Secondly, a prenuptial agreement could create resentment between spouses as it makes it seem like there is a lack of trust in one another. That’s a difficult emotional hurdle to get around. Thirdly, a prenuptial agreement is not a crystal ball and it does not necessarily predict the future. In fact, they are mostly founded on current situations. You may marry a starving artist whom you plan to support with your bustling law practice. Fifteen years later, when your artist has hit the big time, you might still have to pay support cheques after the divorce because your prenuptial agreement assumed you would always make more money. How about that?

Even if you sign a prenuptial agreement, if you take the agreement to court, it’s up to a judge to decide the validity and reasonableness of every clause. If he thinks part or all of the agreement is ridiculous, he can throw it out. Section 6(4) of the Matrimonial property Act states that “a party to an agreement may apply to the court to set aside the agreement and the court may set aside the agreement if it determines that the agreement was influenced by fraud, coercion or is manifestly unjust.”
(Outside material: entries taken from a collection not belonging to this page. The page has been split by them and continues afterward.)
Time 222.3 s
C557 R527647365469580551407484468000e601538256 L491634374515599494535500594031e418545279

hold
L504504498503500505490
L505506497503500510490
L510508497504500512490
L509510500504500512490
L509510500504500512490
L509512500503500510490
Despite the downside, many have argued that signing a prenup is like investing in a health insurance scheme. It doesn't mean that you're going to get sick, but you're just protecting yourself if the worst should happen. Just because you believe in a God who gives good health or you eat healthy and exercise constantly does not mean you do not have a health cover. I assure you even the priests have health covers!

A prenuptial contract can protect the financial stability of your children. Without a prenuptial agreement, your spouse may receive monies or assets you intended your children to have in the event of a divorce. Moreover, if either the bride or groom has children from a previous relationship, a prenup can help ensure their financial well-being if you get a divorce.
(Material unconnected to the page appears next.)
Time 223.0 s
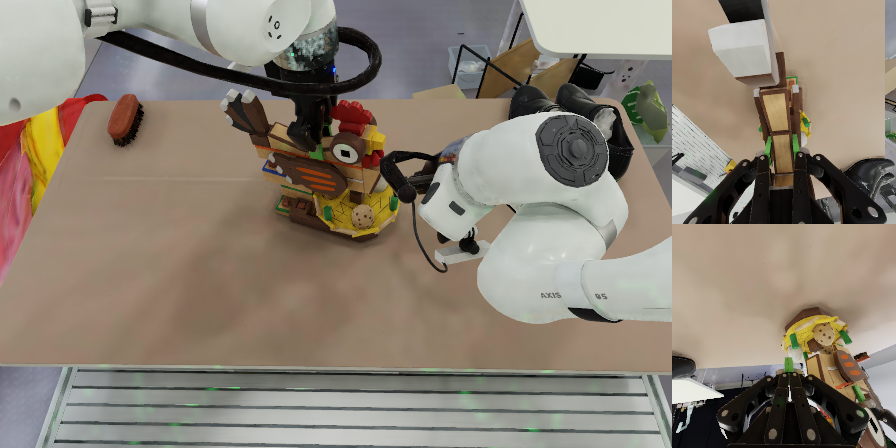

Similarly, if a bride or groom comes into a marriage with a well-established business, she or he might want to make sure to keep controlling interest in the event of a divorce. Or, if one spouses comes into the marriage limping with a great deal of debt (or a newly minted business), the prenup can help to protect the other spouse in the case of bad financial luck. Section 10 of the MPA states that any liability incurred by a spouse before the marriage and relating to the property shall, after marriage, remain the liability of the spouse who incurred it. However, any liability that was reasonably and justifiably incurred shall, if the property becomes matrimonial property, be equally shared by the spouses, unless they otherwise agree.
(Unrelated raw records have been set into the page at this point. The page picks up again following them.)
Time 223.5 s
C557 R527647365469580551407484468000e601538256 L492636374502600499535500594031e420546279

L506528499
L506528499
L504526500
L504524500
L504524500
Prenuptial agreements are a way for a couple to talk openly about their finances, families, legal issues, plans, hopes and dreams. It may help strengthen your relationship by ensuring you’re both on the same page about important issues surrounding money. In the starry-eyed and harmonious time before a wedding, it is an excellent idea to have an open conversation about these issues. Remember, you and your future spouse will be discussing money throughout your entire marriage so there’s no time like the present to start.

The purpose served by prenuptial agreements is subjective based on who you are and your beliefs. But from a legal point of view, one must consider that the legislature is faced with the grim task of enacting marriage, divorce, property and inheritance laws that apply to every married couple in Kenya. This is just how the law works. It does not discriminate (Article 27) and it applies to everyone (Article 19).

Unfortunately not all couples have the same feelings about property rights. Prenuptial agreements are nothing more than a way for couples to modify the laws and to bring them in accordance with the couple’s own views. Some of us will sign it while others will frown at it. The choice is yours. There are consequences. Information is power.